Here Trump is protected by both prosecutorial protocols and the disabling pluralism of social media. The reality is that everyone can now pick and choose their own news. Whereas the fallout from Watergate was a classic example of the “fourth estate” forcing accountability to a public opinion that it helped to shape, the new world of social media means presidential tweets can deflect, dispute, and flagrantly deny to remarkable effect.

If Trump’s endurance up until this point demonstrates anything, it may be that the US’s constitutional settlement was simply not designed for such times. And if the constitutional crisis in the US is acute, the crisis in the UK might yet prove more profound.

Unscrambling the egg

Since the Reformation, broadly speaking, Britain’s parliament has been sovereign. Over time, that sovereignty of parliament has been contested, and in recent years has been eroded. The challenge to parliament’s authority has come not from popular protest, but from the rise of the Executive and the onward march of judicial review. Nevertheless, until the Brexit vote, the broad parameters of the constitution – as described by Walter Bagehot in the 1860s – have prevailed.

The result of the Brexit referendum shattered that constitutional settlement. Referenda have of course happened before, but from the 1975 referendum onward, the results have always aligned with what might be termed “the will of parliament” – in short, had they been voted on in parliament, the result would have been same. That is why the crisis precipitated by the 2016 Brexit referendum is so profound.

The electorate chose – albeit narrowly – a course of action opposed by all the major parties and a large majority of MPs. It seems David Cameron’s decision to use a non-parliamentary means (a referendum) to solve a parliamentary problem (a divided Conservative party) unwittingly created a new kind of politics, where a single issue – and not necessarily the one voters care most about – brought down a prime minister and realigned politics around a policy that the majority of MPs opposed during the referendum campaign.

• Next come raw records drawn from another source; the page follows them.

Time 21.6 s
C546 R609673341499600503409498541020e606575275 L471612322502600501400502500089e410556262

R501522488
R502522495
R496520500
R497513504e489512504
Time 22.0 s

Normal politics is on hold, and will remain on hold until Brexit is determined. Much of the Brexit process involves a further extension of executive power, only recently and weakly checked by parliament. What remains unclear is when and whether normal parliamentary politics will be resumed. Both major parties have become more beholden to their more extreme wings; the much-vaunted “centre ground” of politics is depopulated, and the machinery of government is overheating as it struggles to shape a Brexit deal and plan for a future outside the EU.

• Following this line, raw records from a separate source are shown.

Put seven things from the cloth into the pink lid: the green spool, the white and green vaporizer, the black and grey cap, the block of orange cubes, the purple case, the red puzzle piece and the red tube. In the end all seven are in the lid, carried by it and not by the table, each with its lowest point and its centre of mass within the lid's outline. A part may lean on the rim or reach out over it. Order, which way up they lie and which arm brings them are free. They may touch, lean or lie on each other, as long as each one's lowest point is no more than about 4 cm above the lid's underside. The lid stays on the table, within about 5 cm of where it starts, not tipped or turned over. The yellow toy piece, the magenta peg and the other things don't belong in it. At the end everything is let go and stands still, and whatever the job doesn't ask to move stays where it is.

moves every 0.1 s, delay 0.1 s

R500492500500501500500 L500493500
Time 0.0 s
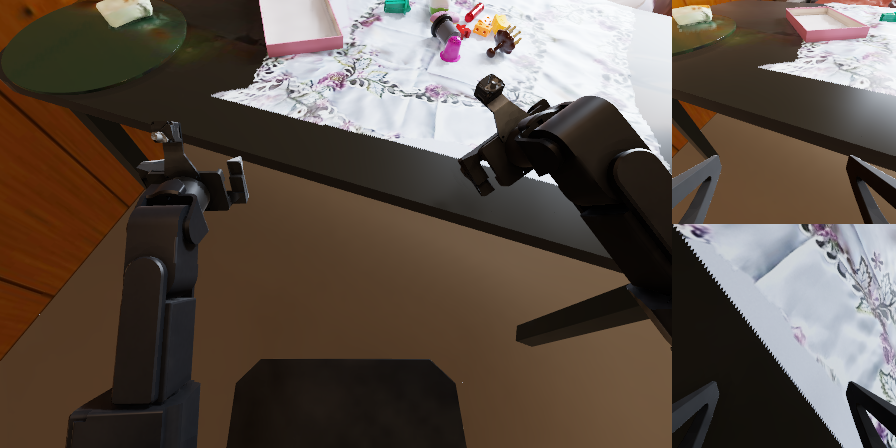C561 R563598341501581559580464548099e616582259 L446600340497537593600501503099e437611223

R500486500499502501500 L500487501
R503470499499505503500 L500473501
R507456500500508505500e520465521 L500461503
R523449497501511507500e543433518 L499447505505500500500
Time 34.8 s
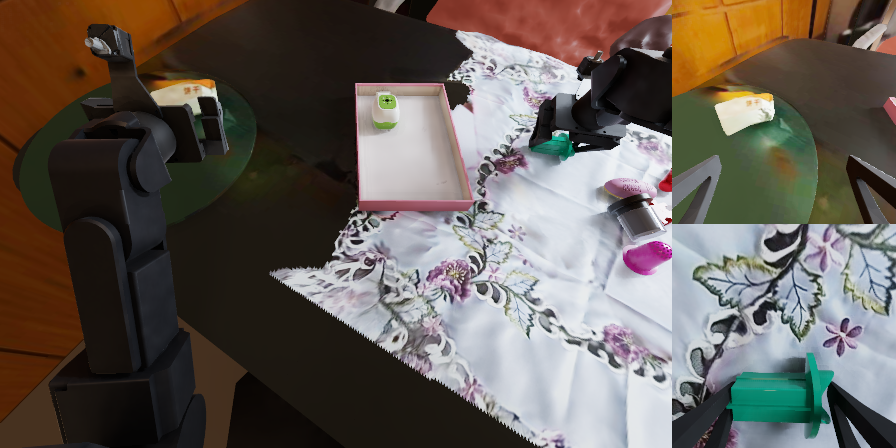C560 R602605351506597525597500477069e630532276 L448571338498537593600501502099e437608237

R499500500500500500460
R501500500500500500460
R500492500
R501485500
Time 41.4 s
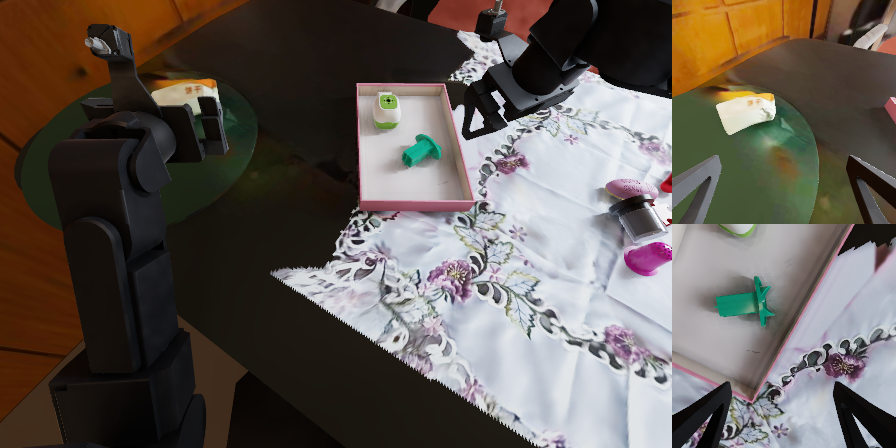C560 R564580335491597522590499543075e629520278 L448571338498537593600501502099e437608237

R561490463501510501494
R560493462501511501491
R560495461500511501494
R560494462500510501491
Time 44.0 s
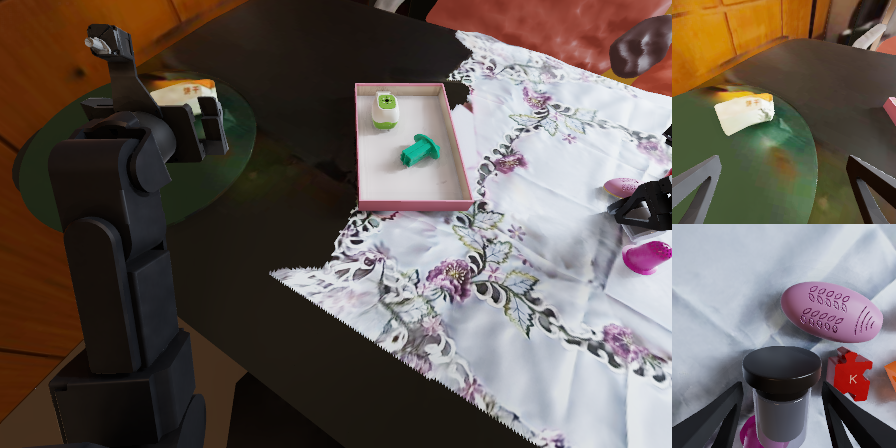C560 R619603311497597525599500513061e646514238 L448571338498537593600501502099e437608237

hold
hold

But deeper than that, it’s time to seriously consider the possibility that the UK nor the US will never return to their old constitutional equilibria. Both now have to adapt to a more sharply divided politics, a populism that finds its expression in social media rather than formal political action, and a style of leadership where old assumptions about collective or cabinet responsibility have given way to immediate and public dissent. Political trust, a hard earned currency at the best of times, is now dangerously devalued.

It may yet be that the US’s legislature, judiciary and traditional media will present a public indictment of Donald Trump so severe that he leaves office. It may yet be that Theresa May can unite the country and parliament around a consensual Brexit deal. But more likely, for better or worse, the strange forces at work will continue to erode the foundations on which British and American politics are built.